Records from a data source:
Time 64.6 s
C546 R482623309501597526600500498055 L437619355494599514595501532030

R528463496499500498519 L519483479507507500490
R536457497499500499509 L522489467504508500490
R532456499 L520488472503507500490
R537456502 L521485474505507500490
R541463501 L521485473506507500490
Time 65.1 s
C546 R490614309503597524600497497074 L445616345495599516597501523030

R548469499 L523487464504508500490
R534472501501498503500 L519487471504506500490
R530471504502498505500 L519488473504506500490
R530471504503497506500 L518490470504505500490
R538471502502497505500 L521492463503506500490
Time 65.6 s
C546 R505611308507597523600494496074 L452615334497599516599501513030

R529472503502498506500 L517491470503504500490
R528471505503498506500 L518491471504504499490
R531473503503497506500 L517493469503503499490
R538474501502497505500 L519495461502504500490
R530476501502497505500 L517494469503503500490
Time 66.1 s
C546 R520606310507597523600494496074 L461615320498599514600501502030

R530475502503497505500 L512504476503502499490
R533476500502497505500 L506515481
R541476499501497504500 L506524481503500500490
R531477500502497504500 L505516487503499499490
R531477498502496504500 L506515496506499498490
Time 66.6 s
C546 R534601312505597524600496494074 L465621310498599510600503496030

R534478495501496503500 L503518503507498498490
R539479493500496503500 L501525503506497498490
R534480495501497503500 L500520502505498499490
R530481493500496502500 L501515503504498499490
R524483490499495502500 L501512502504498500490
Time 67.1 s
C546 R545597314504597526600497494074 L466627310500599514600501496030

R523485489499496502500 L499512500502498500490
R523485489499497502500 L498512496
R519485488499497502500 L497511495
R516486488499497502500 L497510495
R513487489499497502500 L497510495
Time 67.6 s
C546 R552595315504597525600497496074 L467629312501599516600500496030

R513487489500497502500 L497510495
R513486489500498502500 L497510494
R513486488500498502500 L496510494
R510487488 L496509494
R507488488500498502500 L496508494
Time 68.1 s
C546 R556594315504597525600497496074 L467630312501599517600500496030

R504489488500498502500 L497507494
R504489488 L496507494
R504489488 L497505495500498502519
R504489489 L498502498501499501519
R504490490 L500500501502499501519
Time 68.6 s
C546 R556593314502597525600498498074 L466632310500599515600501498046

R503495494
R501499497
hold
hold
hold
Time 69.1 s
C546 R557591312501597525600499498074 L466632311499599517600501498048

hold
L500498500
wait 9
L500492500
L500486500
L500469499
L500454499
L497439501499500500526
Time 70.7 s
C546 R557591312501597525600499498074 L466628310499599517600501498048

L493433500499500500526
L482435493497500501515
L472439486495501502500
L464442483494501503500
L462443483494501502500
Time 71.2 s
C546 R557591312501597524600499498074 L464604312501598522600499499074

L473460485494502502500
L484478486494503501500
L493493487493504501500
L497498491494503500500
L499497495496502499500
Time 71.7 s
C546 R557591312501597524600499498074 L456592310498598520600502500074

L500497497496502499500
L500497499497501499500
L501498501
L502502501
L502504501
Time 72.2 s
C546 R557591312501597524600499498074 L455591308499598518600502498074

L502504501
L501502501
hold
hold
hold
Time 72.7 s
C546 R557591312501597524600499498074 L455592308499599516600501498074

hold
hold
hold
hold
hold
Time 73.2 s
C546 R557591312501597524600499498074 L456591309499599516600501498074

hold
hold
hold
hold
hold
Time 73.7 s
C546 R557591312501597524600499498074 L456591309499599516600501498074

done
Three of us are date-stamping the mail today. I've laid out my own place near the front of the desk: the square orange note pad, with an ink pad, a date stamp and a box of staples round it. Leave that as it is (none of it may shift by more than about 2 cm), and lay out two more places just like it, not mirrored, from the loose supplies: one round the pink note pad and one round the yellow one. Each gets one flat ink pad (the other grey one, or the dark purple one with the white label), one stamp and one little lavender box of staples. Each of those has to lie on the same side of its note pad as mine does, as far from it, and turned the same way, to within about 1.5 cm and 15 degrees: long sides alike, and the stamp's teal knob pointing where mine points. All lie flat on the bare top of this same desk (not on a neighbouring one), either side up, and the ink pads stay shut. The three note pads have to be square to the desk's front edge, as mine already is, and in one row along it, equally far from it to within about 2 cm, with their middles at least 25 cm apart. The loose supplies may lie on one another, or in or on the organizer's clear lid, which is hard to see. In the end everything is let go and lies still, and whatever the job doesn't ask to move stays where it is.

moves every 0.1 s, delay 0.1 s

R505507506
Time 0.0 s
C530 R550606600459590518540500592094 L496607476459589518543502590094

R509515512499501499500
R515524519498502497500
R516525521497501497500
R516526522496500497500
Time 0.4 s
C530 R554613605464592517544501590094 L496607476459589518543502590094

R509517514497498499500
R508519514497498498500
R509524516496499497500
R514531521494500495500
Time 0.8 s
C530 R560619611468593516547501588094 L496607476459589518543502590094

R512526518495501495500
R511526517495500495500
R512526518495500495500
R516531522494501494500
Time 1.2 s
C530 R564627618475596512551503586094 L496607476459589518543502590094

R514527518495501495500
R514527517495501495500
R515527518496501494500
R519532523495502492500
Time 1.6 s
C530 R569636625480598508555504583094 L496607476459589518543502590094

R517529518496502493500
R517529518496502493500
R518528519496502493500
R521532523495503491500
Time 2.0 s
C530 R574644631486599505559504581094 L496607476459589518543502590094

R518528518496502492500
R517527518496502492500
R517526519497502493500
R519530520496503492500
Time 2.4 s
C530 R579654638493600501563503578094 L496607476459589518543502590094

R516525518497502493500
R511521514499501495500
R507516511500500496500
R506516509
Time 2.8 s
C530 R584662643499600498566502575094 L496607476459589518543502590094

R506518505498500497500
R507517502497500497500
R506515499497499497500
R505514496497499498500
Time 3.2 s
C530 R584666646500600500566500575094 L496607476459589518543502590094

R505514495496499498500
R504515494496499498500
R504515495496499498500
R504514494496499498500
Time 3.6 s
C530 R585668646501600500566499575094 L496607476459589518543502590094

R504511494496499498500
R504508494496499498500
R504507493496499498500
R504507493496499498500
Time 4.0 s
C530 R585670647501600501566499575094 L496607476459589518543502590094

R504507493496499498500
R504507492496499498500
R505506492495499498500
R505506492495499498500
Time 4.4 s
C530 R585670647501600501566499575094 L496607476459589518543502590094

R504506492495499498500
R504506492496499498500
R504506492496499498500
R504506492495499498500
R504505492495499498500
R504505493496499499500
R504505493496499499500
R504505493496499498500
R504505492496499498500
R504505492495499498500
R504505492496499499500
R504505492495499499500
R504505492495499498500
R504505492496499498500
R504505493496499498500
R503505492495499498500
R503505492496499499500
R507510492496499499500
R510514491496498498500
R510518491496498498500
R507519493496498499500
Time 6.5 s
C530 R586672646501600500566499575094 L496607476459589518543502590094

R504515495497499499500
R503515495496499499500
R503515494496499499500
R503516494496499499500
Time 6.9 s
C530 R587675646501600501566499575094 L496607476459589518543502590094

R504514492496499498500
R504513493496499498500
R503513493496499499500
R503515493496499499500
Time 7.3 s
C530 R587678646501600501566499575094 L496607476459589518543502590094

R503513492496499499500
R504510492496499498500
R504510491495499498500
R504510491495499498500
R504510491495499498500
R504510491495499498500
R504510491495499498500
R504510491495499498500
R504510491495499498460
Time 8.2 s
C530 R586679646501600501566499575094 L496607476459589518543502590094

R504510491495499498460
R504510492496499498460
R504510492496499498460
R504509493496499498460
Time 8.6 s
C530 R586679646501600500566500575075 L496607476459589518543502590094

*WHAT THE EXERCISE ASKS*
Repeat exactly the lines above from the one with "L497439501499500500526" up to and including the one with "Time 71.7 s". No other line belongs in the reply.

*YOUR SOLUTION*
L497439501499500500526
Time 70.7 s
C546 R557591312501597525600499498074 L466628310499599517600501498048

L493433500499500500526
L482435493497500501515
L472439486495501502500
L464442483494501503500
L462443483494501502500
Time 71.2 s
C546 R557591312501597524600499498074 L464604312501598522600499499074

L473460485494502502500
L484478486494503501500
L493493487493504501500
L497498491494503500500
L499497495496502499500
Time 71.7 s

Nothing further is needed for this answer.